As for the fig trees, “the blooming majority is anonymous,” and like men, like the father of this poem, his teeth full of fig skin, “there are murderous / figs that will creep around / the waists of their arboreal cousins until / the cousins turn to dust in the quietest death.” This wouldn’t be the first time Mathieu draws readers to the table for some flesh and blood, nor the last, nor her sole expression of privation.
While it retells the past and seeks to redress the present, Grand Marronage regularly rehearses the tired games of dispossession we not always know we play or consent to; it captures the weariness of not having the mouth or heart to speak against one everyday injustice or other, endured by dint of one’s existence.

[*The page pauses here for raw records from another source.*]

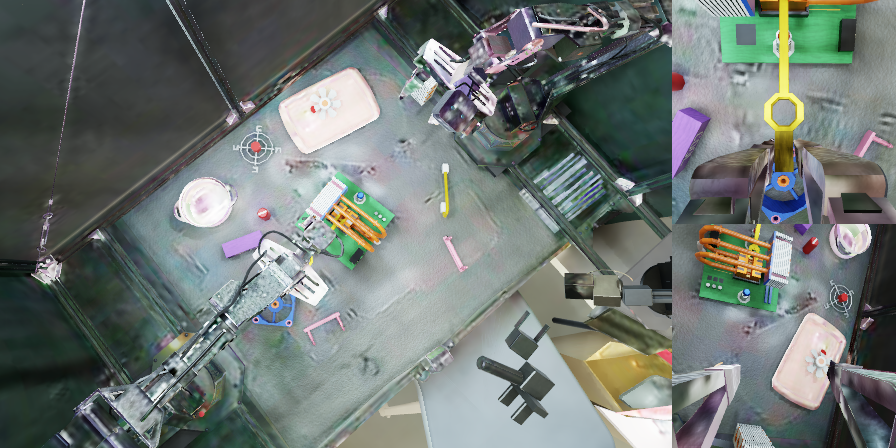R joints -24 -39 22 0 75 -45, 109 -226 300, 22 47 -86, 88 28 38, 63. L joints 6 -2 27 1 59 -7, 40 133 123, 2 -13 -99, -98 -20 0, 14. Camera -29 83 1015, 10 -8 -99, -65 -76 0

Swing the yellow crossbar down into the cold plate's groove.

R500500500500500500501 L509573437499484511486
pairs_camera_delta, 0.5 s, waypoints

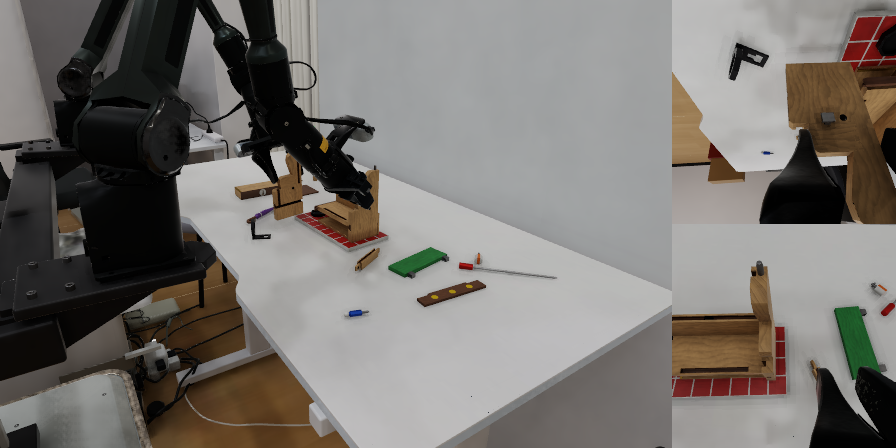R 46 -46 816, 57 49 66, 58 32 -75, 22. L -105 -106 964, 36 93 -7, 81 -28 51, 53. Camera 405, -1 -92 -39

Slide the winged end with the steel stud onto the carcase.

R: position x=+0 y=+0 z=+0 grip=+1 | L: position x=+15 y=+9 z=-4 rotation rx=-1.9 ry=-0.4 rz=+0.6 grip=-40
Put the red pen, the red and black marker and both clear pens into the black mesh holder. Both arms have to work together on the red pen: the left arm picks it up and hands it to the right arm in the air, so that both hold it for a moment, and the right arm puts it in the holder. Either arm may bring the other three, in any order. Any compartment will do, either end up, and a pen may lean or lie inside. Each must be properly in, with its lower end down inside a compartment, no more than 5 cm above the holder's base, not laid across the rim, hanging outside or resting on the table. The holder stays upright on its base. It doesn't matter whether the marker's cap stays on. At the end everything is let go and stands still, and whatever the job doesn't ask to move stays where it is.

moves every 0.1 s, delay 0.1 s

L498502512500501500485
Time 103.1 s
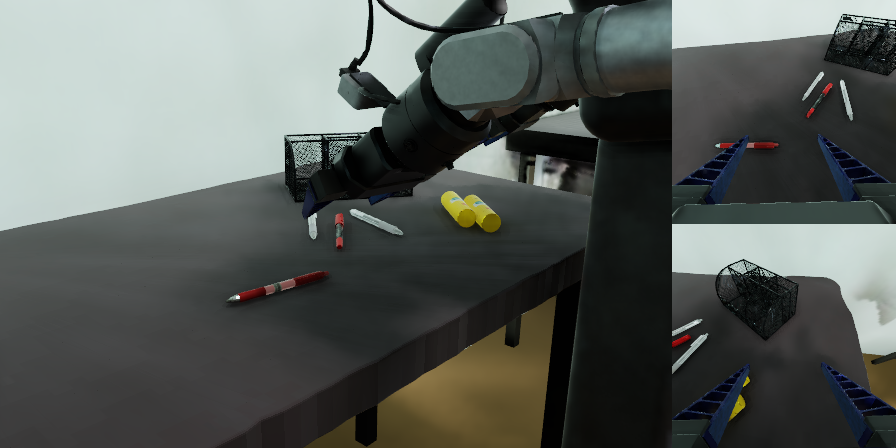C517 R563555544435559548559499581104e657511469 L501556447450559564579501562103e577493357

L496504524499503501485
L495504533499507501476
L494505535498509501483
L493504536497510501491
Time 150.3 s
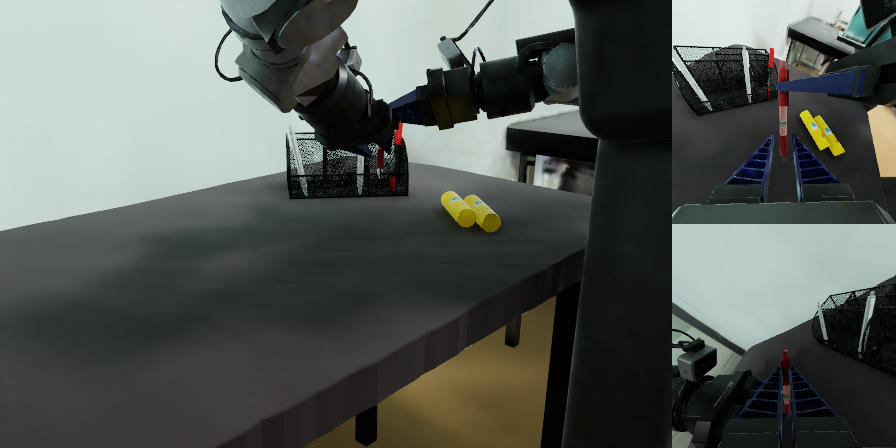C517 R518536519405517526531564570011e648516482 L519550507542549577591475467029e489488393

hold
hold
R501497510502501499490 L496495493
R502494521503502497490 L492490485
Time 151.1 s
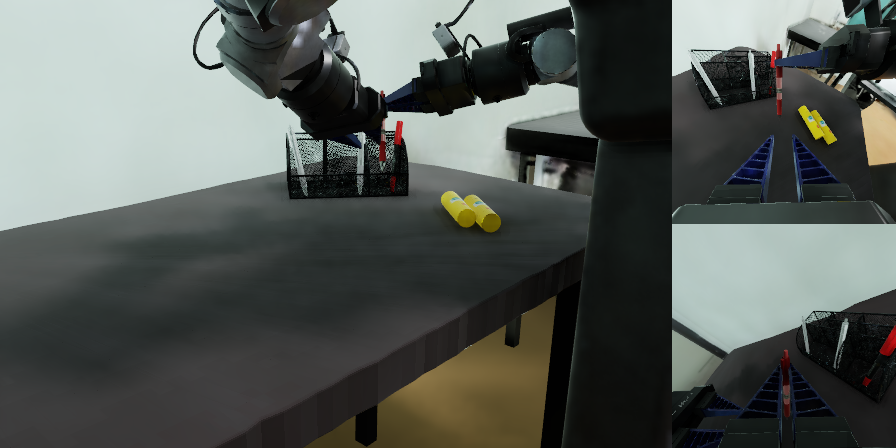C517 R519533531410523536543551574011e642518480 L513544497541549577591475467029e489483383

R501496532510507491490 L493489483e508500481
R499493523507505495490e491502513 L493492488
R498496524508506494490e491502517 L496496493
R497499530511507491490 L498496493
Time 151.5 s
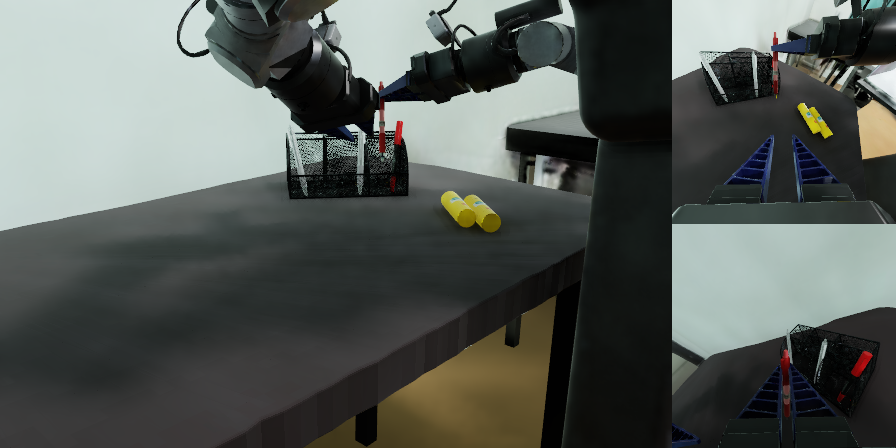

For every telling, we’re told, hides its “twin opposite, a not-telling (“archival”). I would’ve underestimated this law’s scope were it not for Mathieu’s keen senses, her strict tone, which deftly mirrors her style and syntax—blunt. Readers will enjoy their fill of absurdity in and between the lines, but they won’t experience the irreverent, laugh-out-loud comedy of, say, Victoria Chang. But like Chang, Mathieu seriously interrogates American identity, inclusion, and exclusion, with her situations so openly absurd and devastatingly unironic that they unsettle more than relieve. I find Mathieu’s earnestness compelling, since her rare occasions of wry—I won’t say comic—relief hit you harder when they find you.
I recommend Grand Marronage for all readers of American poetry, history, or culture, especially beginner readers of contemporary poetry frustrated by the genre’s pseudo-profundity and anti-rhythm. This collection rewards its audience with challenging free verses whose patterns and meanings resolve themselves at the end of every stanza and poem, which collectively reveal new orders at the turn of every section, by the end of the work, and upon a second read, when fresh meanings are unearthed. I write this as a student of fixed meters; nevertheless, I can’t help but admire Mathieu’s subversive experimental schemes, even her simple refusal to capitalize sentences in all but two poems and one poignant letter. No matter your background, you stand to gain from this read. It will cue you to do something refreshing. Life isn’t only short, it can also be wasted and is often, tragically. As Mathieu discovers for herself from her dives into the past and current hopes, it can also be rich. Mathieu has opened an ambitious door. May it lead you to the doors of excellent poets, may it lead you to more Mathieu, to her forthcoming poems, paintings, fictions, dramas, her children’s literature, name it. She’s just getting started.